How to use GNU sort with numeric data in binary format?

2.5k Views Asked by At

Is there any way to use GNU Coreutils sort with 64bit numbers stored in binary file? If file wasn't binary then sort -n is the solution, but I didn't find any options to use it with binary data.

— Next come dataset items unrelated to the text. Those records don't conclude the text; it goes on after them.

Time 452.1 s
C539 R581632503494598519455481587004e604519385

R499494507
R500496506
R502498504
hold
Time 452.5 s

File is quite large (~100GB) and if it is possible I don't want to make its' text (non-binary) copy.

Sample of data:

$ xxd file 00292e0: 4036 1eb7 6888 d319 de6b 7402 9ca9 f116 @6..h....kt..... 00292f0: db68 7f05 199f 9d36 cf01 cb28 e49f 1116 .h.....6...(.... 0029300: 0c7c 8b55 2963 ef0c 277a f2b0 38d7 2b19 .|.U)c..'z..8.+. 0029310: c83b 2614 4327 d838 820c 1bb8 444f 1731 .;&.C'.8....DO.1 0029320: 1695 cab3 cd12 092a 0691 d7e4 5fcc b01d .......*...._... 0029330: b12b 7c1b a209 7c1c 568a 125c 541c d334 .+|...|.V..\T..4 0029340: 09a3 ecbc 8370 e205 9265 7759 a378 4e2f .....p...ewY.xN/

2

There are 2 best solutions below

0
On

sort(1) will not help you here. For a small file it could be possible to split your file into lines and feed it to sort(1), but not for 100G file of course.

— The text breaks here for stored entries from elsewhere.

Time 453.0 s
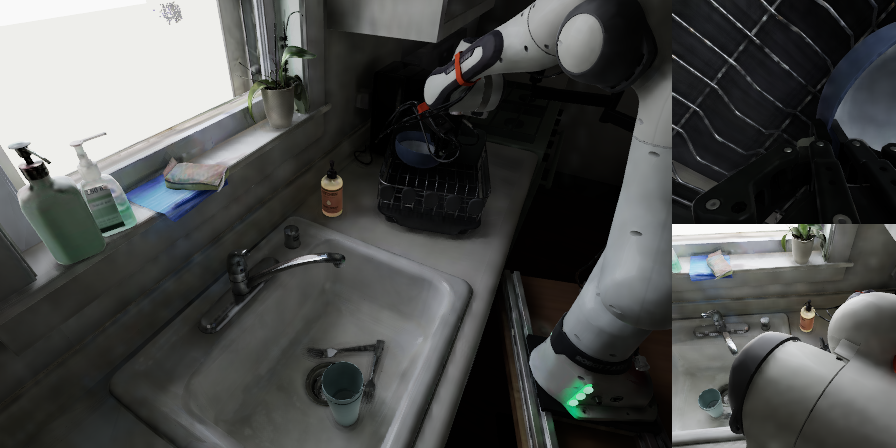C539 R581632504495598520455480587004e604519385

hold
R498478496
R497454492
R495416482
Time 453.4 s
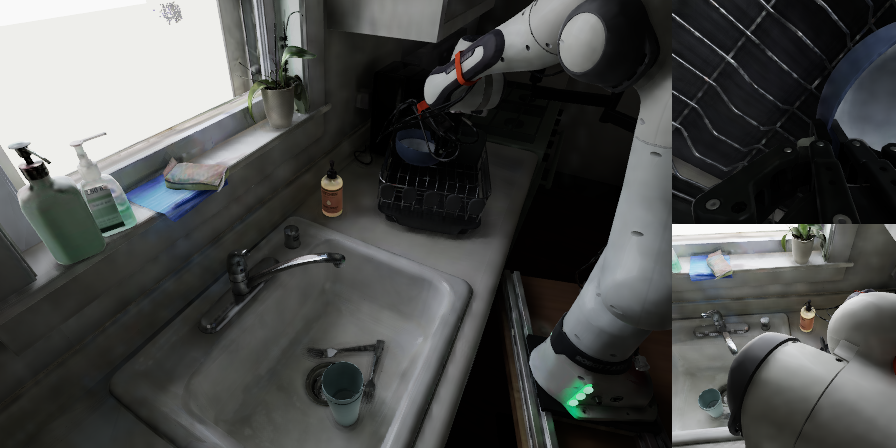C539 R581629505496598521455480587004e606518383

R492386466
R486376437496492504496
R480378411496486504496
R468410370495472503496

The answer to this question on Serverfault has a link of the tool written for solving exactly your task. You can check the github project there (it seems to be written in Go so you will need to install a compiler if you decide to use it).

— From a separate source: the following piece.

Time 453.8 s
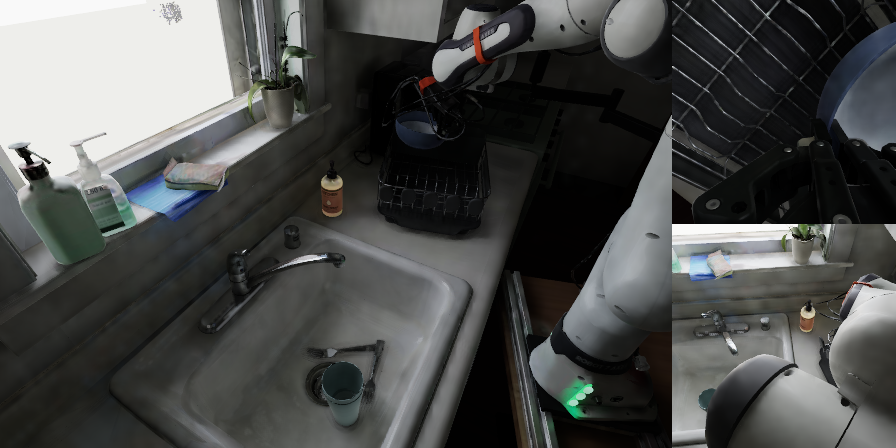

Quick googling does not find any other popular tool for this task written on some more popular language (and it surprises me a bit as the task itself is just a merge sort that thousands of students implement each year on their CS courses, but that's an off-topic).

2
On

The bsort utility does this.

It is a lightning fast inplace radix sort written in C. One of the test cases for its development was a 100Gb file on a machine with 16Gb ram - took about 22 seconds or so to sort.